Hace unos días Juan Rosell, presidente de la CEOE, hizo dos afirmaciones que tienen la virtud de retratar una filosofía empresarial propia de la Inglaterra que Dickens (1812-1870) describiera en su obra Oliver Twist. Sostiene Rosell que el trabajo fijo y seguro es propio del siglo XIX, y que se imponen reformas laborales de las que duelen, pero curan.
Son de agradecer, por clarificadoras y ausentes de eufemismos, unas declaraciones que evidencian en su ferocidad la insoslayable lucha de clases. Pero más allá de esto, debemos lamentar dos gravísimas lagunas.
La primera es el absoluto y supino desconocimiento histórico.

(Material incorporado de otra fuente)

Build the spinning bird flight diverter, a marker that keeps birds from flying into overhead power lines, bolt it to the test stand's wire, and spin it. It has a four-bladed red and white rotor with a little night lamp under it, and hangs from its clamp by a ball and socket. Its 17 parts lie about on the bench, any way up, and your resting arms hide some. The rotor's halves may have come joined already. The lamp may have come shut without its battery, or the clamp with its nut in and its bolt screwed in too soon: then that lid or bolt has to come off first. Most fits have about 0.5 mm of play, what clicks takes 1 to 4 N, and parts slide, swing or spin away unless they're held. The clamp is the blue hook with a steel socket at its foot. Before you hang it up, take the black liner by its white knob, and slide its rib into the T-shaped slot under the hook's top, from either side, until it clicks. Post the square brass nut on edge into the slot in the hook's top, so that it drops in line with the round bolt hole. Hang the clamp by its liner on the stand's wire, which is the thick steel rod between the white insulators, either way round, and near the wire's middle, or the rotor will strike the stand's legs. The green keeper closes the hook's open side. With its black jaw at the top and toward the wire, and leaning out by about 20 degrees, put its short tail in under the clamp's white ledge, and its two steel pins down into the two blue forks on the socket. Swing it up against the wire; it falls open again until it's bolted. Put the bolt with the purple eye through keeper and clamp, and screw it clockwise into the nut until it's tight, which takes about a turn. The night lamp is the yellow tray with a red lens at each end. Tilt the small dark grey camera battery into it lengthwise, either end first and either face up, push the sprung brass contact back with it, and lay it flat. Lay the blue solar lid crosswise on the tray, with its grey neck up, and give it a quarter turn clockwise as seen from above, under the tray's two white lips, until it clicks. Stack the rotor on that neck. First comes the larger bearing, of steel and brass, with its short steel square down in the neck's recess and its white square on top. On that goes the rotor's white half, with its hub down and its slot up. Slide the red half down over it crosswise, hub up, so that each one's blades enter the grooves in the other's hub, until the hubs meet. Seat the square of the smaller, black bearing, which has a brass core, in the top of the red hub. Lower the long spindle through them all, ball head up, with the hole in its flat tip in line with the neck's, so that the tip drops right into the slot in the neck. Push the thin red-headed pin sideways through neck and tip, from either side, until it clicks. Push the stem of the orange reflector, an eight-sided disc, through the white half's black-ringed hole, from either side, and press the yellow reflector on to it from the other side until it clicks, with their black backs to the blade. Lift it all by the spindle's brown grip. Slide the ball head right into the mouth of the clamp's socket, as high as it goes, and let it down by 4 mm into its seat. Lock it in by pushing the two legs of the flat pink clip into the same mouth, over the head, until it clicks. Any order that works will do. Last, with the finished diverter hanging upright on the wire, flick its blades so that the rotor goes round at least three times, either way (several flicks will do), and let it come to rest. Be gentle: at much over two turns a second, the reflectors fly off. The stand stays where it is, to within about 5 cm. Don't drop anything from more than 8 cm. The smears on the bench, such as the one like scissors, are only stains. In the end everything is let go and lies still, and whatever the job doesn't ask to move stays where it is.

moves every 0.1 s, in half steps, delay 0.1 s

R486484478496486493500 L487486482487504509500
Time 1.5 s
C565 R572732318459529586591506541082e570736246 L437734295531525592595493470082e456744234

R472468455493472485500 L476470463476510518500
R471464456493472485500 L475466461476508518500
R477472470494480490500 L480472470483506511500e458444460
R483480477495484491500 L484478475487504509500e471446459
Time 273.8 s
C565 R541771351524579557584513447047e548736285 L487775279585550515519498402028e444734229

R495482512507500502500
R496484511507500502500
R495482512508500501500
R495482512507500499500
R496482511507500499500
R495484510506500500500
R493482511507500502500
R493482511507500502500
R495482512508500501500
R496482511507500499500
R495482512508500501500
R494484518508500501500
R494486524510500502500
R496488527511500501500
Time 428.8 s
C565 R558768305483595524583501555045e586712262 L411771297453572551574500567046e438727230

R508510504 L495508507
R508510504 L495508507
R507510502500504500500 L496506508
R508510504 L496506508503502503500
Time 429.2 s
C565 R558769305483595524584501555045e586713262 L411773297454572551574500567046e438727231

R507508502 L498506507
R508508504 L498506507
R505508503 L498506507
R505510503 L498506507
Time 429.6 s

El empleo fijo y el derecho al trabajo fueron reivindicaciones de la clase obrera que recogieron varias constituciones del primer tercio del siglo XX: la mexicana de 1917, la alemana de Weimar de 1919 y las soviéticas de 1924 y 1936. Es precisamente Juan Rosell quien pretende volver a situaciones laborales del siglo XIX. Y a mayor abundamiento, las medidas curativas pero dolorosas ¿a quiénes van a doler? ¿En beneficio de qué y de quién? ¿Qué es lo que se pretende curar?
En fin, todo un curso de escamoteo de la realidad y de lenguaje torticero. La segunda laguna, por no decir disparate, es aún más inquietante, porque cuestiona el pilar en el que se fundamenta el Estado de Derecho que seguramente Rosell invocará con frecuencia: la solemne Declaración de DDHH, los pactos vinculantes de 1966 emanados de ella y la Constitución española de 1978.
El derecho al trabajo, y además fijo y con retribuciones adecuadas, es la frontera que separa a la barbarie economicista del máximo representante de la patronal de los cimientos filosóficos, éticos y políticos que teóricamente conforman la denominada civilización occidental. El hecho cierto, y sus palabras lo confirman, es que se ha llegado a un límite en el que hay que optar sin dilación entre DDHH y capitalismo globalizado. Ambos conceptos son, en la práctica, totalmente antitéticos.